O filme assumiu um significado completamente diferente para mim agora. Eu já estava muito orgulhoso do que todos nós criamos, mas agora ele significa algo muito, muito maior. Eu adorei trabalhar com Michael. Ele era um sujeito muito interessante. Era um livro aberto e muito engraçado. Conversamos sobre vida, família, filmes e, claro, Quentin. Aproveitei profundamente nossas conversas. Acho que essa confiança é a razão pela qual trabalhamos tão bem juntos. Michael está fantástico em Blood. Ele se entregou por completo. E eu digo isso porque ele me disse isso muitas vezes, e eu tenho as mensagens para provar. Ele realmente era uma força impressionante.

Como diretor, o que mais te interessava explorar em Blood Behind Us para além dos elementos clássicos de um thriller de ação?

Desenvolvimento de personagens. Eu sou irlandês. Sempre digo “a carne e as batatas”. História e personagens únicos que fazem você querer embarcar nessa jornada com eles. Gostando deles ou não. Mas, desde que sejam envolventes e interessantes. O tempero especial são os elementos de ação.

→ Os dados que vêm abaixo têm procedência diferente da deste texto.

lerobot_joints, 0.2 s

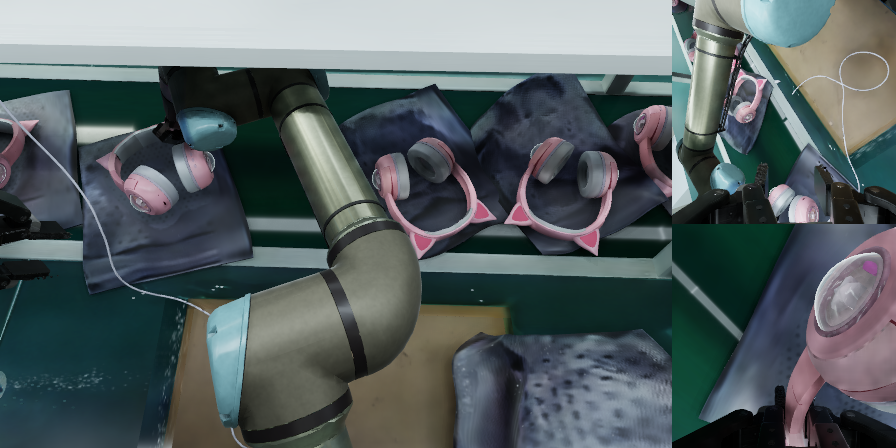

Você sabe… as armas, explosões, sangue, chuva, trovão, relâmpago… cinema.

O filme chega ao Cannes Marketplace após sua estreia em Dallas. Como você enxerga esse momento na trajetória do longa, e o que espera desta próxima etapa?

É uma sensação maravilhosa. O filme foi muito bem recebido no DIFF. Tivemos a sorte de estrear lá e ainda conseguir uma sessão extra. Agora, indo para Cannes, tudo parece fechar um ciclo. Estamos ansiosos para exibir o filme no Marché du Film. É realmente uma honra. Estamos empolgados para divulgar o projeto internacionalmente e encontrar um grande parceiro de distribuição.

Existe uma promessa de profundidade emocional dentro da estrutura de gênero. Como você construiu esse equilíbrio entre tensão, atmosfera e peso dramático?

É isso que faz um bom filme. Encontrar o ritmo, mas também criar algo que te surpreenda e que você não veja chegando. Essa é a parte divertida. Manter o público tentando adivinhar e levá-lo por uma jornada intensa. Esse é o trabalho do diretor. E, como também fui o montador do filme, encontrar o ritmo ideal é algo muito importante. Isso exige muito tempo e muita paciência. Mas eu gosto de tudo isso.

Com um elenco tão marcante, incluindo Tanner Beard, Jaime King, Michael Aaron Milligan e Katie Leclerc, como você trabalhou para encontrar a química certa entre os personagens e o tom geral do filme?

Bem, é por isso que você contrata atores talentosos. O trabalho deles é facilitar a minha vida, não torná-la mais difícil. Os nomes que você mencionou são todos veteranos experientes. Tanner está incrível neste filme e carrega o peso do longa nos ombros, o que não foi uma tarefa simples. Eu realmente amo trabalhar com atores. É uma colaboração muito poderosa. Estudei atuação durante metade da minha vida. Na verdade, por um tempo achei que iria me concentrar em estar diante das câmeras, mas minha paixão acabou sendo o cinema como realizador. Há algo muito intenso em estar na linha de frente com a sua equipe. Eu também trabalho ao lado do meu irmão, Kieran, que é meu diretor de fotografia. Então essa é uma colaboração muito especial. Somos obcecados por cinema a vida inteira. Agora estamos fazendo filmes. A vida é surreal.

Olhando para Blood Behind Us agora, que tipo de experiência você espera que o público leve consigo depois de assistir ao filme?

Para ser honesto, espero que as pessoas realmente gostem do filme e voltem para assistir ao maior número possível de filmes do Michael Madsen. Aquele homem é realmente um dos maiores a já brilhar na tela grande. Descanse em paz, lenda.